这个呢就是我们要的解析程序了,关于要爬去什么信息,现在告诉你:

接着我只想打印出来看看我们爬的怎么样,加入:

    self.print_data_out()

然后写我们的打印程序:

    def print_data_out(self):
    '''
    print out the user data
    '''

    print "*"*60
    print '用户名:%s\n' % self.user_name
    print "用户性别:%s\n" % self.user_gender
    print '用户地址:%s\n' % self.user_location
    print "被同意:%s\n" % self.user_be_agreed
    print "被感谢:%s\n" % self.user_be_thanked
    print "被关注:%s\n" % self.user_followers
    print "关注了:%s\n" % self.user_followees
    print "工作:%s/%s" % (self.user_employment,self.user_employment_extra)
    print "教育:%s/%s" % (self.user_education_school,self.user_education_subject)
    print "用户信息:%s" % self.user_info
    print "*"*60

好的,试着用一下,我们就可以得到:

************************************************************
用户名:Mingo鸣哥

用户性别:female

用户地址:香港

被同意:59960

被感谢:14474

被关注:39055

关注了:806

工作:记者/
教育:香港中文大学 (Chinese University of Hong Kong)/新媒体
************************************************************

这个是我们爬取一个香港帅哥的信息,嘻嘻

接着,我们就要想呀,这些数据不能都打印出来啊,我们要的是数据,于是就需要数据库啦(上帝说要有光)

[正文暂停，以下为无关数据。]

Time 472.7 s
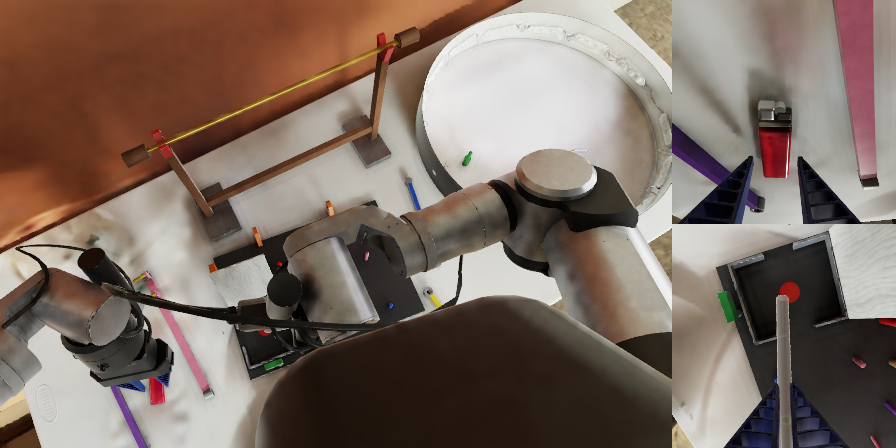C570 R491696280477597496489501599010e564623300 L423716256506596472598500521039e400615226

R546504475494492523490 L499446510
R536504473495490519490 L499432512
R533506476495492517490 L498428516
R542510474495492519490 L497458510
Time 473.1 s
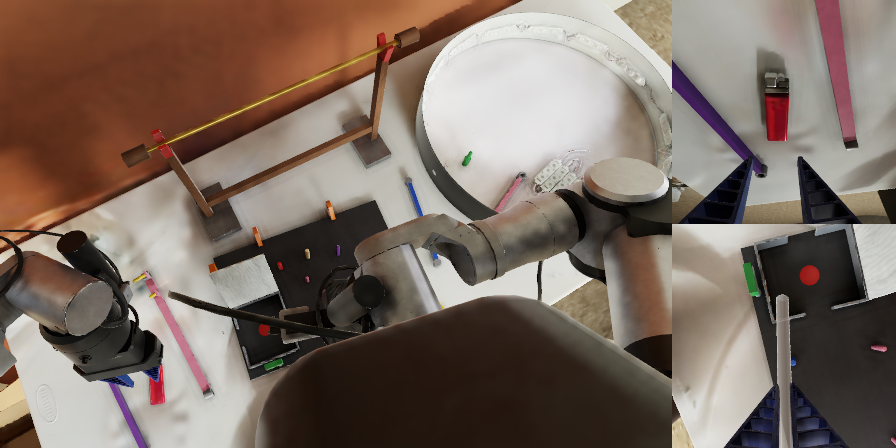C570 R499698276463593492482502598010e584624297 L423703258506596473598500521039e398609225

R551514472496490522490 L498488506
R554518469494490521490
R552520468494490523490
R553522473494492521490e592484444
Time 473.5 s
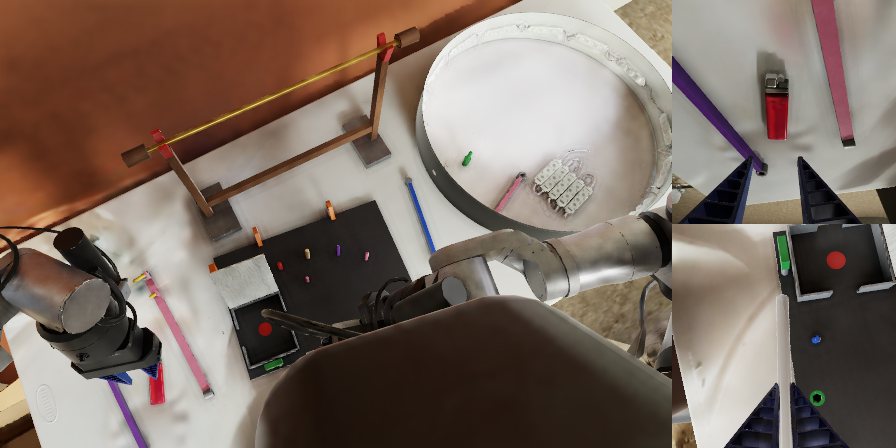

我们用的数据库是:mongodb,一个no-sql数据库,直接使用mongoengine,因为我有很久的orm历史,所以还是mongoengine好用

安装mongodb:

ubuntu/debian:

sudo apt-get install mongodb

mac:

brew install mongodb

安装mongoengine:

pip install mongoengine

好的,接着就是我们的程序( db.py )了:

程序非常简单,直接把我们刚刚打印的东西写成orm:

# -*- coding: utf-8 -*-
#encoding:utf-8

import sys
reload(sys)
sys.setdefaultencoding("utf-8")

import mongoengine

mongoengine.connect('test_my_zhihu_data')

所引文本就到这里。